Reinhard Lässig, a scientist at the Swiss Federal Institute for Forest, Snow and Landscape Research, which organised the meeting, said natural forests in the Russian Urals had 10 to 15 different tree species growing in them, whereas Swiss forests only had six or seven.
He said more variety could help forests to be more resistant to storms, such as the one that destroyed about 13 million cubic metres of forest in Switzerland last December.
"It is worth integrating more natural dynamics into our way of managing our forests and landscapes, and that's the reason we are studying natural dynamics in the eastern part of Europe and Siberia," Lässig told swissinfo.
One research project, which was presented at the Zurich forum, is the Institute's collaboration with the Carpathian Biosphere Reserve in Ukraine.
The last-surviving virgin beech forests in Europe are to be found in this reserve. Only by investigating such areas is it possible to find out what the composition of a natural forest is, what life cycle phases it goes through, and the extent of biodiversity within it.
The findings from this research should promote the natural and sustainable use of managed forests with a minimum of effort. They will also allow predictions to be made about the likely development of forests that are no longer managed.
Lässig said this was not only an important lesson for the west, but also for Eastern European countries, where the many untouched expanses are now coming under threat.
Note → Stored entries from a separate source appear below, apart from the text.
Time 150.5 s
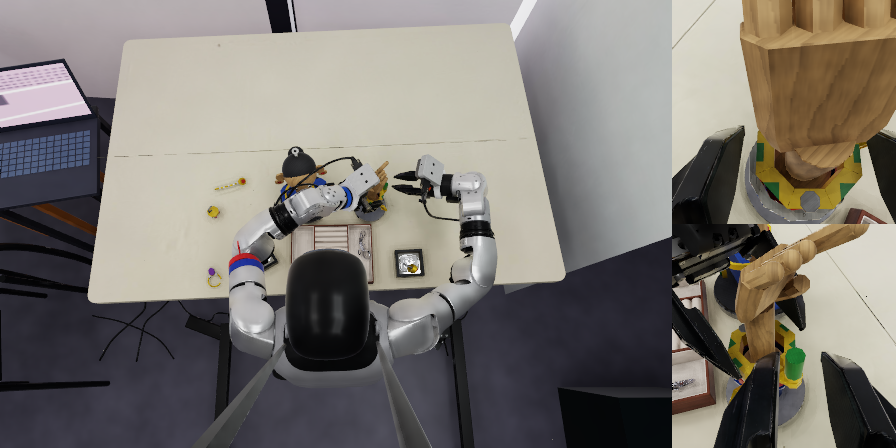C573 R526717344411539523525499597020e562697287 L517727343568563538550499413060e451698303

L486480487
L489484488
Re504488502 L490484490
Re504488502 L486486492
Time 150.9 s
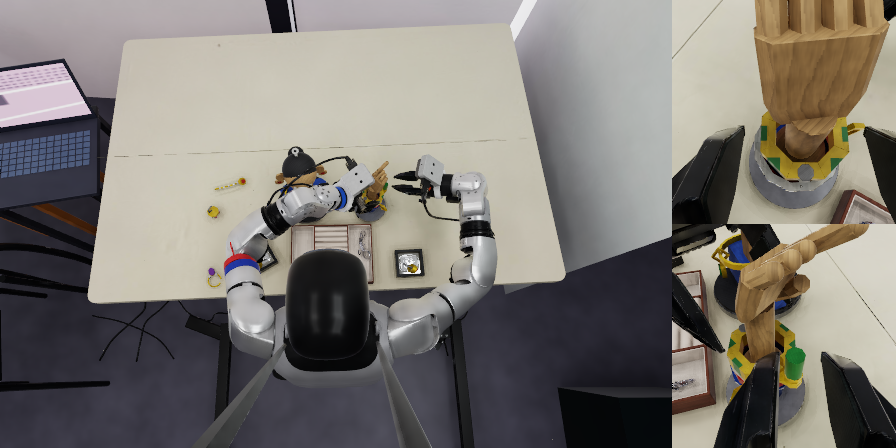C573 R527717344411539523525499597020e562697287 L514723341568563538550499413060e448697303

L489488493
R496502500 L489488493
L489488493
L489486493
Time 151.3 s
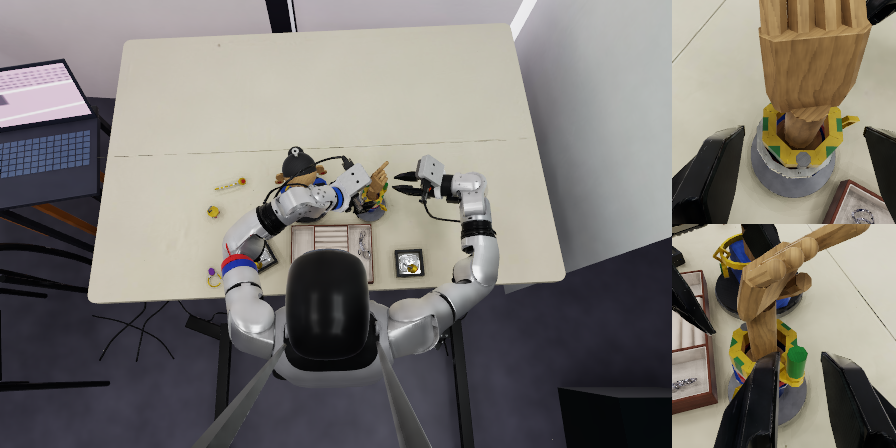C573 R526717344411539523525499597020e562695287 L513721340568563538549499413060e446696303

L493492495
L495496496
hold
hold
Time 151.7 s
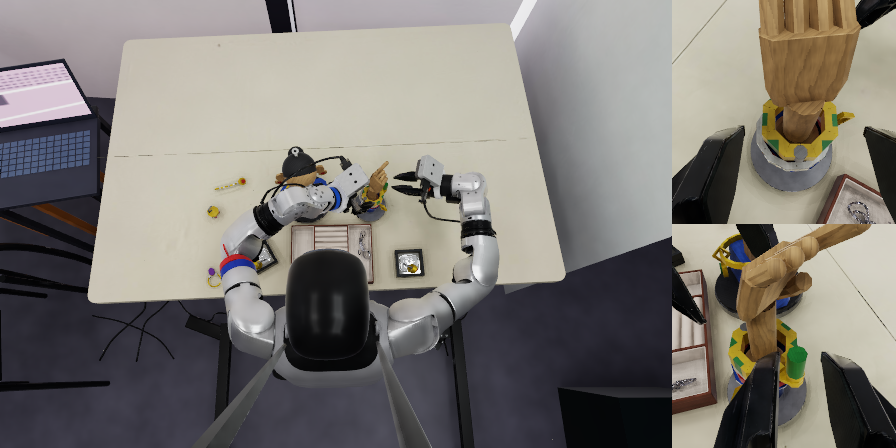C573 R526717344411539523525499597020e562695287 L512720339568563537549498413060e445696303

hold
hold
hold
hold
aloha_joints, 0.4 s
Economic development is threatening the natural forests, pristine mountains, steppes and moorlands as never before.
Also speaking at the symposium, Alexander Shestakov, from the Russian branch of the World Wide Fund for Nature, denounced the exploitation of mineral resources in Russian nature reserves.
But he noted that Russia, through its sheer size, was one of the few countries where it was still possible to maintain extensive, interlinked conservation areas.
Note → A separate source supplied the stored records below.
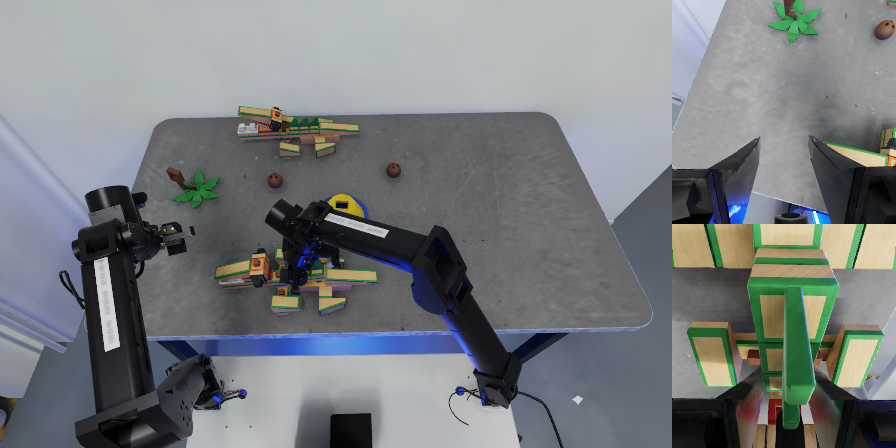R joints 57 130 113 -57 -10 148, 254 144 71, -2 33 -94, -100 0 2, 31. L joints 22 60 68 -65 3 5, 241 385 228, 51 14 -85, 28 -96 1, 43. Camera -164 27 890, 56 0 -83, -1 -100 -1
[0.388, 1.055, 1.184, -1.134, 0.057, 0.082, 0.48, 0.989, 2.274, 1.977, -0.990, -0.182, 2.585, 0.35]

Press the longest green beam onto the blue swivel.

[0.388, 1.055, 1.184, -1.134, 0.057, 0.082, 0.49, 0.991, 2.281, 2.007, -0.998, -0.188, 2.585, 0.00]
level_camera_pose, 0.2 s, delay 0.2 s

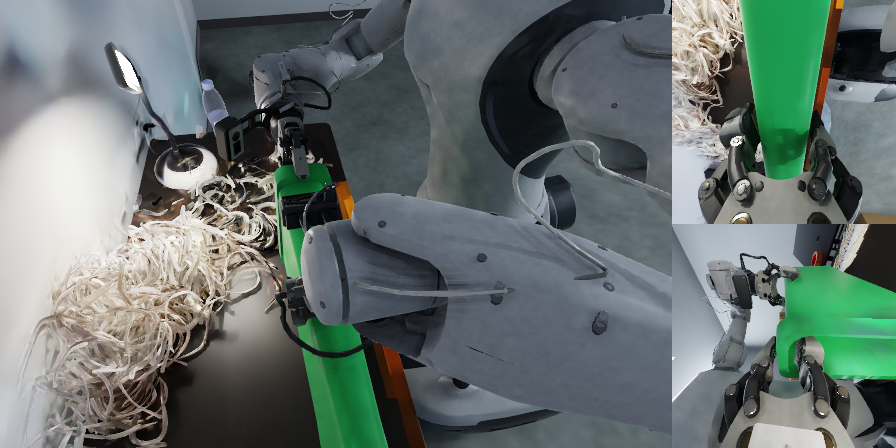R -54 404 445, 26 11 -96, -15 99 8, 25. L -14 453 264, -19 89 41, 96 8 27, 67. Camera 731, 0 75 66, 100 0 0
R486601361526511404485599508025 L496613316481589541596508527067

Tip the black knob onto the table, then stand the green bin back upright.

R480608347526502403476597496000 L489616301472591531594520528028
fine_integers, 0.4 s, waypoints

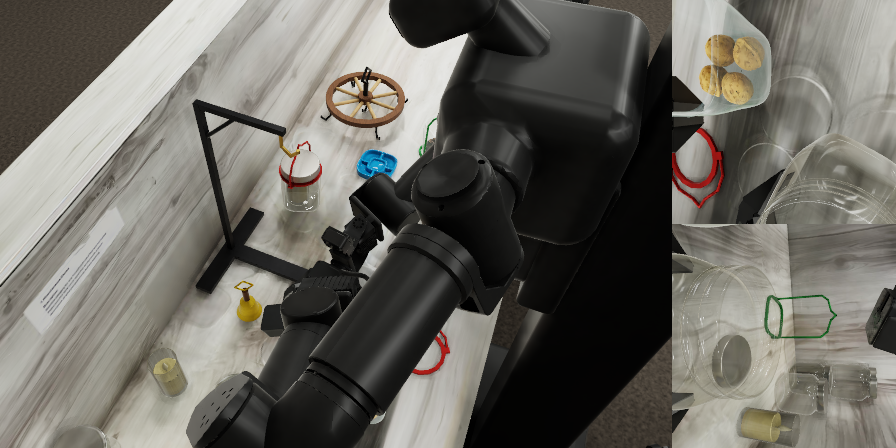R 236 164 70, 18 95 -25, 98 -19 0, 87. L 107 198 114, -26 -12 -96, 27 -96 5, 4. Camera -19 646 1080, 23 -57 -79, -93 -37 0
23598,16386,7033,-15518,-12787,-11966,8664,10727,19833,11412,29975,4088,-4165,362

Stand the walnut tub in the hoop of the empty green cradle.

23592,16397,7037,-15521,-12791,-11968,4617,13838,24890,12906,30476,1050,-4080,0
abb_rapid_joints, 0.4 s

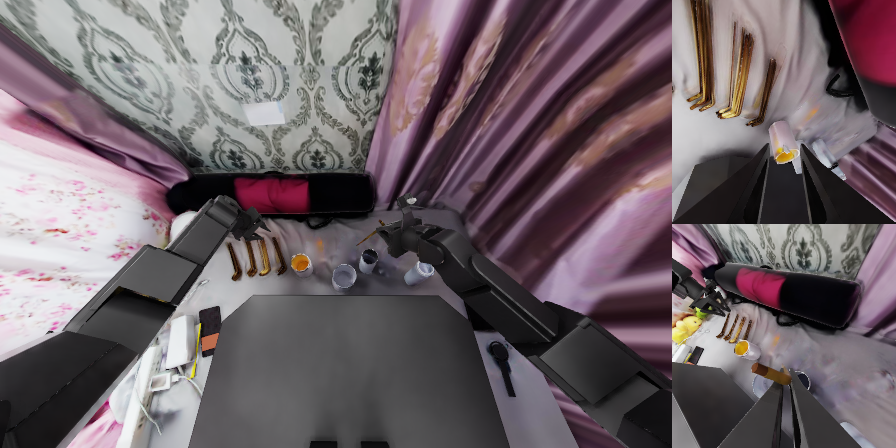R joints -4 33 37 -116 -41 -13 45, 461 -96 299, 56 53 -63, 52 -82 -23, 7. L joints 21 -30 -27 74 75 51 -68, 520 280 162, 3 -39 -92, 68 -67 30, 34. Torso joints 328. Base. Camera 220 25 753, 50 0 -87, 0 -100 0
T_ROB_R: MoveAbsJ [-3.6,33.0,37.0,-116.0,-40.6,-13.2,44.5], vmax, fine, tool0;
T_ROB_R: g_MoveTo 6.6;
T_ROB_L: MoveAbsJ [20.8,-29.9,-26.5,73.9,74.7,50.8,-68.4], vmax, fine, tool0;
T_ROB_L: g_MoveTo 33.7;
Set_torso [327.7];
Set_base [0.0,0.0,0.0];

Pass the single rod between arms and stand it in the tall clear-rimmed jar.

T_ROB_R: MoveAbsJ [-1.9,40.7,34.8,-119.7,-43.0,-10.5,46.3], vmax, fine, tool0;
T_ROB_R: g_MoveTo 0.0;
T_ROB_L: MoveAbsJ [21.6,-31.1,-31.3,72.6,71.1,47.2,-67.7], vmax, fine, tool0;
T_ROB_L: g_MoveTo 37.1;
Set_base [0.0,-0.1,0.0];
Several senior Swiss officials attended the meeting, along with more than 200 academics, scientists and researchers from 15 countries, to underline the importance of co-operation with Eastern Europe.
Among them were Charles Kleiber, the Secretary of State for Science and Research, and Walter Fust, director of the Swiss Development Agency.
They said the co-operation could help eastern European research by proving valuable contact to the western scientific community, new knowledge, new methods, equipment and money.
Over the past decade, Switzerland has supported hundreds of researchers, conferences, research projects and partnerships in all scientific fields.
Evelyne Glättli from the Swiss National Science Foundation said research played a key role in helping countries manage the transition from a totalitarian economy based on shortages to a modern democratic society oriented towards a market economy.